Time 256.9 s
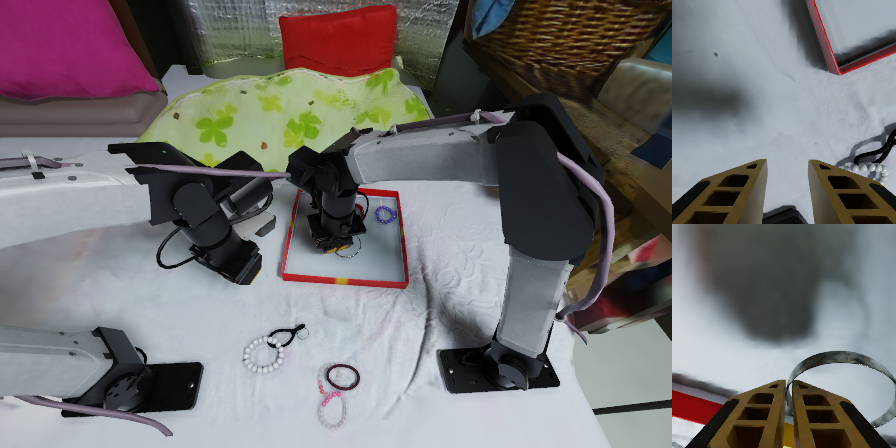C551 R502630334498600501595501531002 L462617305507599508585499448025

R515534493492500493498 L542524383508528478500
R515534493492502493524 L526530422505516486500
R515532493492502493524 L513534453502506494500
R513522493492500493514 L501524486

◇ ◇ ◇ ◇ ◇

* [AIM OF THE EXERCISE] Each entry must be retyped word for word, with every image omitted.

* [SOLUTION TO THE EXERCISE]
Time 256.9 s
C551 R502630334498600501595501531002 L462617305507599508585499448025

R515534493492500493498 L542524383508528478500
R515534493492502493524 L526530422505516486500
R515532493492502493524 L513534453502506494500
R513522493492500493514 L501524486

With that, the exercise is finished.